Saturday, May 31, 2014

This chapter closes

Inhale the last drops of scent
Lingering memories that hold me close
Long days and underground nights, I think this place has come to a close. There will be eventually others, a new name, new features, maybe even a new set of stories.
Or the stories could begin here where they belong.
Cryptic. I want sugar, a bath, cold water, my friends closer, secrets, purple sunsets.

Friday, May 30, 2014

Hope dream aspire

The bus again is a catalyst; all these people feeling things I will never know. It's too much. The beauty of youth the beauty and the lost souls. I am venturing out into the night. Restless, forgetful, anxious. I want drugs and lots of them; I want the wind up around my thighs as dawn breaks. That's not what I'm looking for, not tonight, not again. Something has shifted.

Just Once

Turns as quickly to twice
As one into two

With self-awareness
I avoid booze as it is the path
Of temptation

My lungs thank me as I turn minutes into miles

And my breath into a rhythmic stroke as I count laps

I hear beats breaking up the street and I'd like to go, dance, lose myself against the sound, inhale the smell of hot bodies, remember the feel of flesh.

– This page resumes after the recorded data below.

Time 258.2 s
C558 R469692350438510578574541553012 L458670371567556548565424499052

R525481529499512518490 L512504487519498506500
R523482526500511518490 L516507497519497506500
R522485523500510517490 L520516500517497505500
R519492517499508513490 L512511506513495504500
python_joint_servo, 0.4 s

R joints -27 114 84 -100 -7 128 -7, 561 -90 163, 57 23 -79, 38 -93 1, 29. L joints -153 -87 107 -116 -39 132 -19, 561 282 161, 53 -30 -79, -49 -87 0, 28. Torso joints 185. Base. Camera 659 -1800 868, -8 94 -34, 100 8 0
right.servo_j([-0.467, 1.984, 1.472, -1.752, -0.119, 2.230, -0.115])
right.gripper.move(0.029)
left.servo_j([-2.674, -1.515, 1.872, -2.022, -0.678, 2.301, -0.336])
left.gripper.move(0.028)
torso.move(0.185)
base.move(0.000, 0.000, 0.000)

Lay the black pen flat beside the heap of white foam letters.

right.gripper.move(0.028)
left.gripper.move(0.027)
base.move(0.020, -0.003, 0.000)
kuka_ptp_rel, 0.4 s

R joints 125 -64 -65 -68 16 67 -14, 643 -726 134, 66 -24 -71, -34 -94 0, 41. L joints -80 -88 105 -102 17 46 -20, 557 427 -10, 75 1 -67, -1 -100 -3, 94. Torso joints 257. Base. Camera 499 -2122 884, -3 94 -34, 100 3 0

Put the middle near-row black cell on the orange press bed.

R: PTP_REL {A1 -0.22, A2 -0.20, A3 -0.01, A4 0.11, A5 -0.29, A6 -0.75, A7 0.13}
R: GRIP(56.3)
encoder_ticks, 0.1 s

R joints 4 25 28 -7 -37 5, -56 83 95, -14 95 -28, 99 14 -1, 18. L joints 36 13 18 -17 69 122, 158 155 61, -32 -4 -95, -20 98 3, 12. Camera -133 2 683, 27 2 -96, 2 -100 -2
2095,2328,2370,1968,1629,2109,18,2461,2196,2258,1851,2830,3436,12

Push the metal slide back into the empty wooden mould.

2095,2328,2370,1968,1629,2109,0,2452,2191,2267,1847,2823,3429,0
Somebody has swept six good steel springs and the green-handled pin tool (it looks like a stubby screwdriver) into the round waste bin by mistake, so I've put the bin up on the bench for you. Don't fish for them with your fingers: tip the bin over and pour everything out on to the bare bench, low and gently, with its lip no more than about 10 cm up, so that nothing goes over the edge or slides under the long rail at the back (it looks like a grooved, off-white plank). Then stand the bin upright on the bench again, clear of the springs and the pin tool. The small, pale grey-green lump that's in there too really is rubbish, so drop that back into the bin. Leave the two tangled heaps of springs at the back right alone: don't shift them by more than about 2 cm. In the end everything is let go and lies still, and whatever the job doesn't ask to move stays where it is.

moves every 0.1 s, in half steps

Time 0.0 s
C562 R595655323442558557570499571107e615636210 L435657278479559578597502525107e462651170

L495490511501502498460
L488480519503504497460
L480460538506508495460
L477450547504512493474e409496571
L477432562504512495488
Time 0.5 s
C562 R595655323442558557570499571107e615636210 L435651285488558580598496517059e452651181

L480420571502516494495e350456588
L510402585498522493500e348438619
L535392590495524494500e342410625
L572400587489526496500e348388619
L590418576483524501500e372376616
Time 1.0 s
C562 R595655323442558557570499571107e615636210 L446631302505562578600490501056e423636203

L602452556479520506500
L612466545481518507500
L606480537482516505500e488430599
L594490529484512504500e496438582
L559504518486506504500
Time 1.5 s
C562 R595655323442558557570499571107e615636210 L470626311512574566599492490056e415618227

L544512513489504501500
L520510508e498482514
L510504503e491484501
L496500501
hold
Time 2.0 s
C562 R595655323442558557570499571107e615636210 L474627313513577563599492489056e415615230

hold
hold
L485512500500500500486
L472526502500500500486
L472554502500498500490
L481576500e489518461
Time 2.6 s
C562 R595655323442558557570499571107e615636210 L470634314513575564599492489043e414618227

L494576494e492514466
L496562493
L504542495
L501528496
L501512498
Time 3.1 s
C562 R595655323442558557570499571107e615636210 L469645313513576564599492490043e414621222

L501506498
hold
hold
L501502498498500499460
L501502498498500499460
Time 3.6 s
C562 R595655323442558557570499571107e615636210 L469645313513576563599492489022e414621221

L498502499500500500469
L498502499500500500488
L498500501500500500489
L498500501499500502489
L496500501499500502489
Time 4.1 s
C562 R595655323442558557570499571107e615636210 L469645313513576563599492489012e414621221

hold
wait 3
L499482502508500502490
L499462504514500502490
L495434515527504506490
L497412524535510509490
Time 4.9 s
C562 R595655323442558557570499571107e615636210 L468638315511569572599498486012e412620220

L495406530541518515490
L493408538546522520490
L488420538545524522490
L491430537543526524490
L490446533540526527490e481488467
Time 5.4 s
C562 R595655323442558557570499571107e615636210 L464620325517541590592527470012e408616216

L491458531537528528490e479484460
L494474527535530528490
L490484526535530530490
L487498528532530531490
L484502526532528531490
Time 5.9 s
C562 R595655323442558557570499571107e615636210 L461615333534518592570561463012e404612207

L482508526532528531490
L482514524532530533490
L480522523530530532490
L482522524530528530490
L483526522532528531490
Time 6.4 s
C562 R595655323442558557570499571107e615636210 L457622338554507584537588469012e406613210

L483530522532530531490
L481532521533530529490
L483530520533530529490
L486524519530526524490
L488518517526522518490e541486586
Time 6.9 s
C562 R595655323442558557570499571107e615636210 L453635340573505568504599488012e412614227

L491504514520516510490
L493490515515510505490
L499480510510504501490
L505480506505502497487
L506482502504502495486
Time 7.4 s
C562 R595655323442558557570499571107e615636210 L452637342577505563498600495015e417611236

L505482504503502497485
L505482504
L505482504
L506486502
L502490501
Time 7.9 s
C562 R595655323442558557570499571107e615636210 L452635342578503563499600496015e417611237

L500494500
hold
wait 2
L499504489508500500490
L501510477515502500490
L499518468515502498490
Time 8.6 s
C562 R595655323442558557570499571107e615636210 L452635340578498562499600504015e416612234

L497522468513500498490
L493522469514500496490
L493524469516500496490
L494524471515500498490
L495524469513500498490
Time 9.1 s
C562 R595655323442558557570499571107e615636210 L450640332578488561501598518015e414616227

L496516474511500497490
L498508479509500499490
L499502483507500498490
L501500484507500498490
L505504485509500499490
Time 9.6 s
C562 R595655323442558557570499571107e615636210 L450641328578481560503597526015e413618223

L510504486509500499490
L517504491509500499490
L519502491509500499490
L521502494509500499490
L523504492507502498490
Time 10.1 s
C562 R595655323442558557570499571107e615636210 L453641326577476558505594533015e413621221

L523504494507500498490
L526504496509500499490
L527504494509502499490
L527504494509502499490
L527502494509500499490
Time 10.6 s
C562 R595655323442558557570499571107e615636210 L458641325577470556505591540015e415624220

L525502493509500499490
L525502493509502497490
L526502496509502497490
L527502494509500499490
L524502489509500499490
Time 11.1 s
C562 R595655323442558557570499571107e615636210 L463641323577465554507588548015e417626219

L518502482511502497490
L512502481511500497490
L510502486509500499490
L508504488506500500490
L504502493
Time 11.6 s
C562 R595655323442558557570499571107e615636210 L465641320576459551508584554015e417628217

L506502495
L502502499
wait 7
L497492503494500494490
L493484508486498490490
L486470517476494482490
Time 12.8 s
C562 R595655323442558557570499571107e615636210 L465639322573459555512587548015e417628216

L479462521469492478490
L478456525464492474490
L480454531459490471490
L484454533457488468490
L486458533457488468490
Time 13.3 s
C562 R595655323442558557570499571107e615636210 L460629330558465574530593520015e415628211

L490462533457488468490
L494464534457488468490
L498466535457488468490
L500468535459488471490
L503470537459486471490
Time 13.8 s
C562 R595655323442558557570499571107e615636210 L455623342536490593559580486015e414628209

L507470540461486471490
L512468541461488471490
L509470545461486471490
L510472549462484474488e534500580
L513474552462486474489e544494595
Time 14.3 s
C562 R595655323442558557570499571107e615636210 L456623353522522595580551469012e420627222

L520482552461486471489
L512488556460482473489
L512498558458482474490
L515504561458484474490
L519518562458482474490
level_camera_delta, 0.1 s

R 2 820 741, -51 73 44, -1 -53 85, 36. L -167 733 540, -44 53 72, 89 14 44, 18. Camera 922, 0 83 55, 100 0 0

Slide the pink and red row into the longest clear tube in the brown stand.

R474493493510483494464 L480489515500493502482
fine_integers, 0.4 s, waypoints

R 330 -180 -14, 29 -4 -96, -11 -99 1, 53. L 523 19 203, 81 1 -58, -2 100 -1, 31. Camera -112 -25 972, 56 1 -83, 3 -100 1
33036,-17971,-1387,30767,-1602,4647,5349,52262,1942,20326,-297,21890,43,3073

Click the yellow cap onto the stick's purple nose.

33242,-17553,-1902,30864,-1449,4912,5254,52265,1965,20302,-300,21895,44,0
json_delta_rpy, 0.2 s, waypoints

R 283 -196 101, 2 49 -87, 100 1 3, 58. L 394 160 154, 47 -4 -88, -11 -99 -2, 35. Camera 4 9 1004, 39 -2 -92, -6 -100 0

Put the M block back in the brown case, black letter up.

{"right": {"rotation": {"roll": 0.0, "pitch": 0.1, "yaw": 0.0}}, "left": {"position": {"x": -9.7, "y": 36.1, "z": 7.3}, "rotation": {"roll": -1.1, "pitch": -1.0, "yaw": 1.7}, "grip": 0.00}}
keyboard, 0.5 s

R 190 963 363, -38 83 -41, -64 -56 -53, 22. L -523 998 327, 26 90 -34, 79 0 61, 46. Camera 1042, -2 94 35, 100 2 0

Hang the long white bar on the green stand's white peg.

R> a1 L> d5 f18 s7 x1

I wait for the bus and I am hungry.

Thursday, May 29, 2014

Swept Away

Rainbows are more common here than not
Especially in spring as the afternoon's clouds gather strength just before sunset

I slept until I was saited; it was amazing until the dreams came out of nowhere
out of the recesses of my my semi-lucid mind

My muscles are strengthening
physically, that's a good choice,
mentally as well.

I may take next Tuesday off work

Wednesday, May 28, 2014

Like a Boss

I saw the need to pay Sallie Mae, so that I can stop changing my phone number and stop running from the past which I embrace

I registered for classes and am moving toward a future I embrace

I joined a gym to keep me in the present which I embrace

I told my boss to schedule me kindly

I am one day today only

In making amends with myself, I make agreements: no one knows me better than me; do the hard stuff first; trust that multiple and equal truths support rather than diminish; love drives out fear, anger drives out love.

I am overflowing.

Monday, May 26, 2014

Narrow Gulf

My feet have spent years in boots; my hands after years of roaming have settled.
I wonder about the rain, how it comes when I seem to need it the most. It's soft and continuous. I seem to need it.
Day one: would I willingly join a gym?
Does my lipstick seem out of place?
How plastic am I?

Friday, May 23, 2014

Nights like days

I pull myself across schedules and thin dawns. Yesterday, before five, was a beep beep roaming in my window. I counted the pulse. Three on five off three on five off. Logically, I thought: aliens.
Words I despise: acceptance; bitch; cunt; despise; feud; garolous; hindsight; insipid; jovial; kindered; lock-out; meager; no; perhaps; quaint; stranded;  thin; ungent; vain; waistrel; xenophobic; yell; zealous.

Securities

Or lack thereof
That I have nothing
I offer lead
For stones
I am gilded, cocky, long in the tooth
I retort ambivalence, blithe circumspect vision
For stones
For laughs
Pretext, mistaken for context
I hear more than voices

Thursday, May 22, 2014

To do

Acceptance, boat, crush coins, digs, evolve, fellowship, give horses, ink, joy, kindness, love, mission, nourishment, obliterate punishment, quell, roam, secure tenderness, ultra violet wisdom, xxx, yield, zeitgeist

Sunday, May 18, 2014

my eyes are faucets

my heart's arrhythmic beats
again over again

as if breathing where a choice or words where an unguent sent from the lips of god to my ear

thin blood, thin blood, thin blood

I hear the train's horn
hot steel breath
the tinker of rain
stolen sips

***

Know that I love you

***

Know that I love

knowing I loved

***

The train
it's coming

Wednesday, May 14, 2014

home from work

long days lead to nodding out on public transit
I lost my phone on the bus

Well, at least that happened.

Friday, May 09, 2014

Sustain Me

This body, my bones are breaking
I can feel my mind slipping out water under a door

I work, eat, sleep, work. This is grueling and I suffer for its own sake. But I am not suffering, only tired all the way into my bones and behind my eyes.

My lattes are looking fancy. I am getting more control of the micro-foam and a refined palate for cherry, chocolate, licorice, and spice. I do love pulling coffee.

My skin is itchy, not enough water. Or, it might be that I haven't shaved my legs in an eon and they a monsterous mess of hair, skin, bruises, and strength.

It is interesting to me that when I have all the time in the world, I am anxious about finding work; when I work, I am not anxious but rather sleepy and itchy.